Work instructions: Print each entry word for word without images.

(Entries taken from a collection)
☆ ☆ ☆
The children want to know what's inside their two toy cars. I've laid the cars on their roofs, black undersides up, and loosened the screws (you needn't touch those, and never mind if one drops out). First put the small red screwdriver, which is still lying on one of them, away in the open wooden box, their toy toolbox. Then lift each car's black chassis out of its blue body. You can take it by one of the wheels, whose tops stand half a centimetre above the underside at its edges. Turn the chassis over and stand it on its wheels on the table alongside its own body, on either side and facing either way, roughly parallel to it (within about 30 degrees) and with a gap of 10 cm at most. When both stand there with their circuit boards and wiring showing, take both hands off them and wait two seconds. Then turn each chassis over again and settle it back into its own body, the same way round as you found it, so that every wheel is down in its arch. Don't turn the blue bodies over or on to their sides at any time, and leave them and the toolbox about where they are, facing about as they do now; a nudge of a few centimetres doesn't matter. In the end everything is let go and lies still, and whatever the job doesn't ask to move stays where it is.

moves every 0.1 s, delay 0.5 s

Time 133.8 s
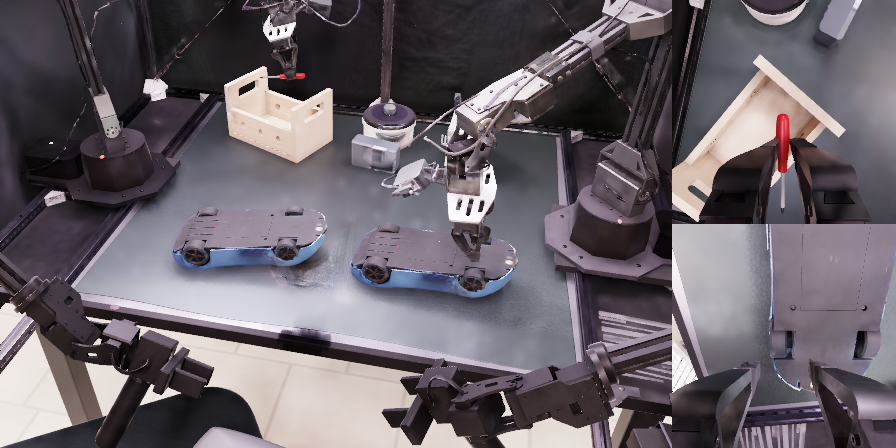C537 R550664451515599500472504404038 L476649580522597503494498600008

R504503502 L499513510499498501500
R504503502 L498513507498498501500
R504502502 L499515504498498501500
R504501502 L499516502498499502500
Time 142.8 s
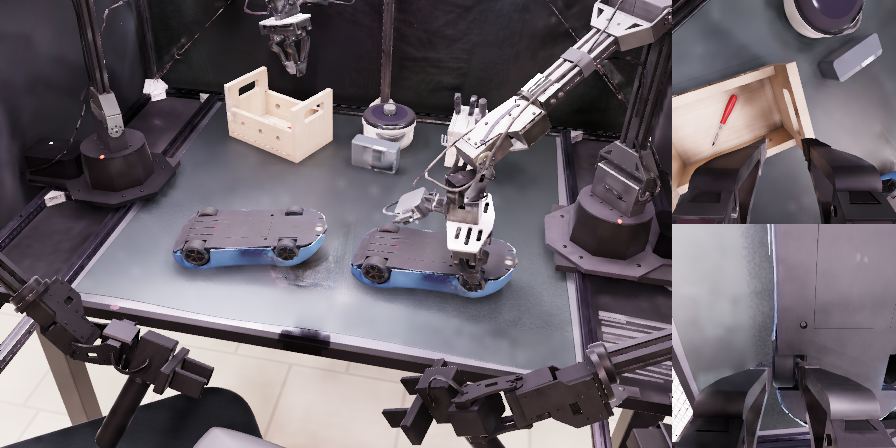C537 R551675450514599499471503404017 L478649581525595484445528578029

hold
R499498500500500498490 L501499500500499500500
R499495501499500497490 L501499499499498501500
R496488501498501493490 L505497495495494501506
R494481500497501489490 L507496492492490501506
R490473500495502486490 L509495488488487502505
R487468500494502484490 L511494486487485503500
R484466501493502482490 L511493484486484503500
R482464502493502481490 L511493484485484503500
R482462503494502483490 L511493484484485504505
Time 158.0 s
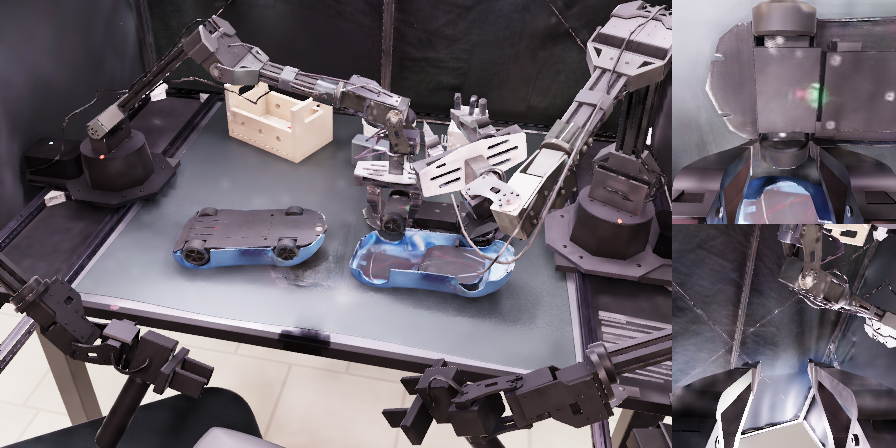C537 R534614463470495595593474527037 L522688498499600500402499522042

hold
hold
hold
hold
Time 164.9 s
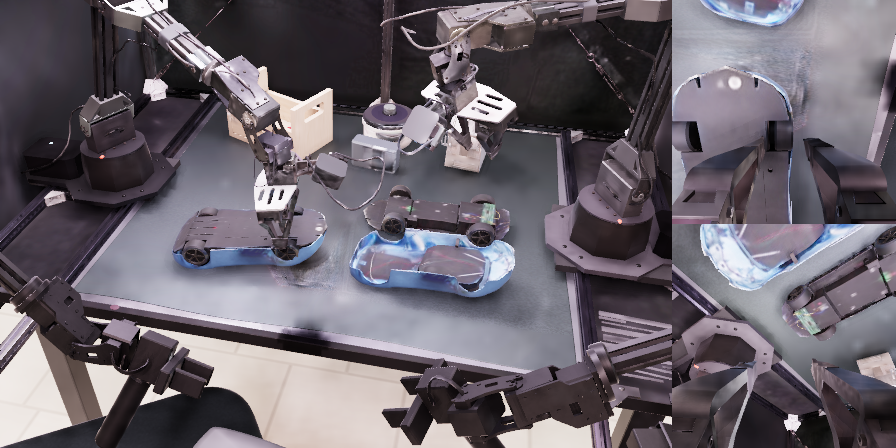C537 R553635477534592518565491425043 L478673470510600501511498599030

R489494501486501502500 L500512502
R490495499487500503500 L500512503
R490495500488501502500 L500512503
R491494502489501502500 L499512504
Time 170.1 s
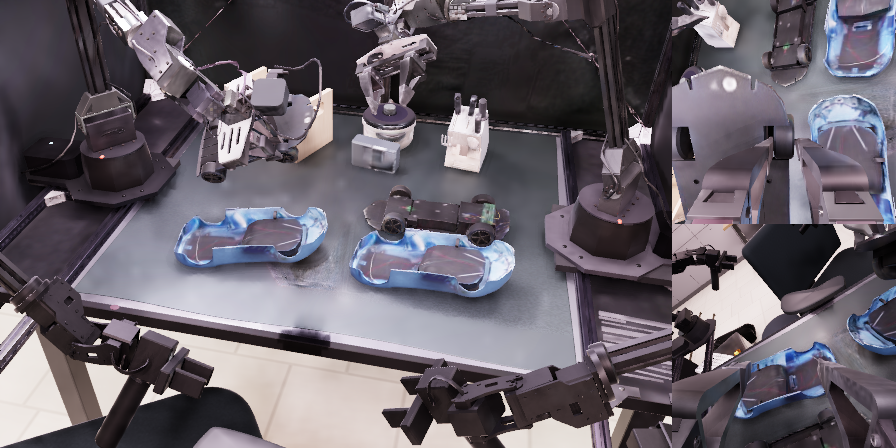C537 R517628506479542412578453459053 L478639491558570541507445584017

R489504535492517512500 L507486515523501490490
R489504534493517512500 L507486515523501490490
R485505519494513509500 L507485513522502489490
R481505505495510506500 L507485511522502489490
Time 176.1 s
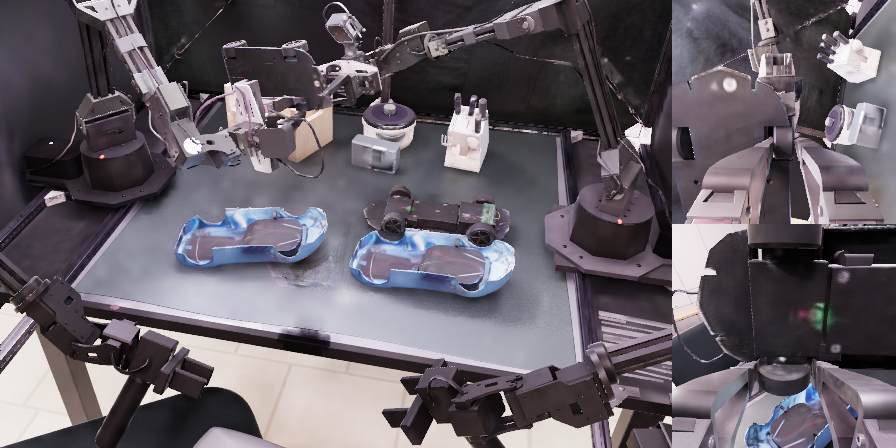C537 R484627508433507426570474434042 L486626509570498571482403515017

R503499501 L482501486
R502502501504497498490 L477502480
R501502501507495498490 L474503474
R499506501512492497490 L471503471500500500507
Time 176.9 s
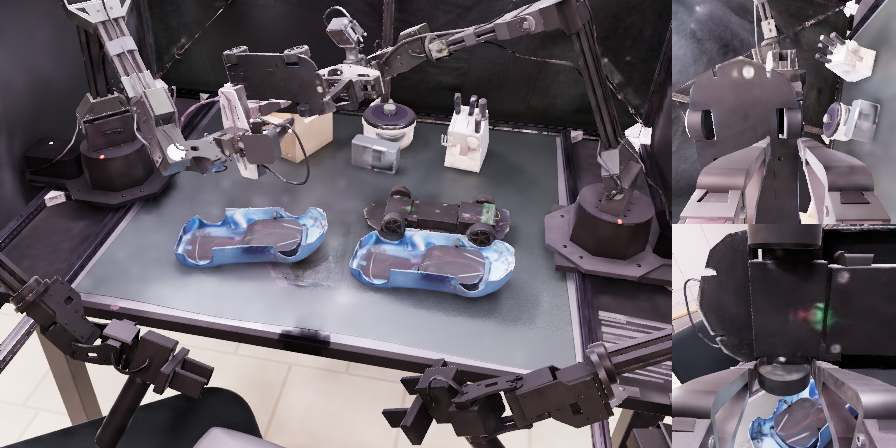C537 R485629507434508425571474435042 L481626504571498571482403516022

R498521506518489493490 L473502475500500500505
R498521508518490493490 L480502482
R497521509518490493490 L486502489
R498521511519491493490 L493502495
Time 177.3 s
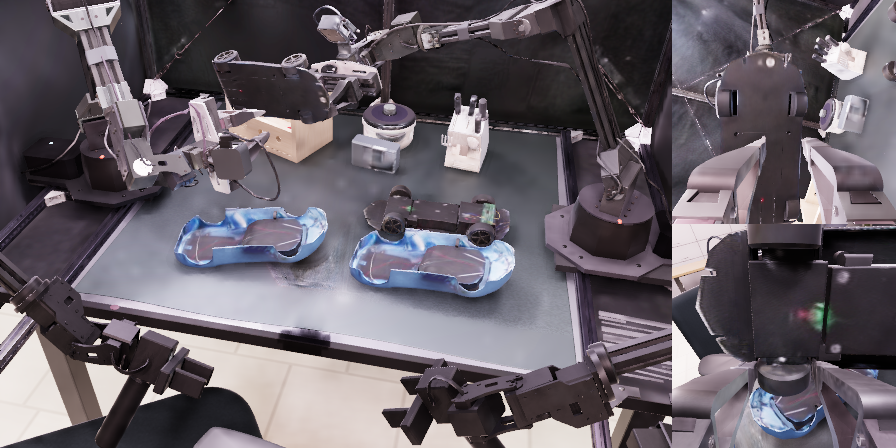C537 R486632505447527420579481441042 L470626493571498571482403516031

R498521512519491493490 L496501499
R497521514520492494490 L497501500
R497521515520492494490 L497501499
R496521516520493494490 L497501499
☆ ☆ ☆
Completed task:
The children want to know what's inside their two toy cars. I've laid the cars on their roofs, black undersides up, and loosened the screws (you needn't touch those, and never mind if one drops out). First put the small red screwdriver, which is still lying on one of them, away in the open wooden box, their toy toolbox. Then lift each car's black chassis out of its blue body. You can take it by one of the wheels, whose tops stand half a centimetre above the underside at its edges. Turn the chassis over and stand it on its wheels on the table alongside its own body, on either side and facing either way, roughly parallel to it (within about 30 degrees) and with a gap of 10 cm at most. When both stand there with their circuit boards and wiring showing, take both hands off them and wait two seconds. Then turn each chassis over again and settle it back into its own body, the same way round as you found it, so that every wheel is down in its arch. Don't turn the blue bodies over or on to their sides at any time, and leave them and the toolbox about where they are, facing about as they do now; a nudge of a few centimetres doesn't matter. In the end everything is let go and lies still, and whatever the job doesn't ask to move stays where it is.

moves every 0.1 s, delay 0.5 s

Time 133.8 s
C537 R550664451515599500472504404038 L476649580522597503494498600008

R504503502 L499513510499498501500
R504503502 L498513507498498501500
R504502502 L499515504498498501500
R504501502 L499516502498499502500
Time 142.8 s
C537 R551675450514599499471503404017 L478649581525595484445528578029

hold
R499498500500500498490 L501499500500499500500
R499495501499500497490 L501499499499498501500
R496488501498501493490 L505497495495494501506
R494481500497501489490 L507496492492490501506
R490473500495502486490 L509495488488487502505
R487468500494502484490 L511494486487485503500
R484466501493502482490 L511493484486484503500
R482464502493502481490 L511493484485484503500
R482462503494502483490 L511493484484485504505
Time 158.0 s
C537 R534614463470495595593474527037 L522688498499600500402499522042

hold
hold
hold
hold
Time 164.9 s
C537 R553635477534592518565491425043 L478673470510600501511498599030

R489494501486501502500 L500512502
R490495499487500503500 L500512503
R490495500488501502500 L500512503
R491494502489501502500 L499512504
Time 170.1 s
C537 R517628506479542412578453459053 L478639491558570541507445584017

R489504535492517512500 L507486515523501490490
R489504534493517512500 L507486515523501490490
R485505519494513509500 L507485513522502489490
R481505505495510506500 L507485511522502489490
Time 176.1 s
C537 R484627508433507426570474434042 L486626509570498571482403515017

R503499501 L482501486
R502502501504497498490 L477502480
R501502501507495498490 L474503474
R499506501512492497490 L471503471500500500507
Time 176.9 s
C537 R485629507434508425571474435042 L481626504571498571482403516022

R498521506518489493490 L473502475500500500505
R498521508518490493490 L480502482
R497521509518490493490 L486502489
R498521511519491493490 L493502495
Time 177.3 s
C537 R486632505447527420579481441042 L470626493571498571482403516031

R498521512519491493490 L496501499
R497521514520492494490 L497501500
R497521515520492494490 L497501499
R496521516520493494490 L497501499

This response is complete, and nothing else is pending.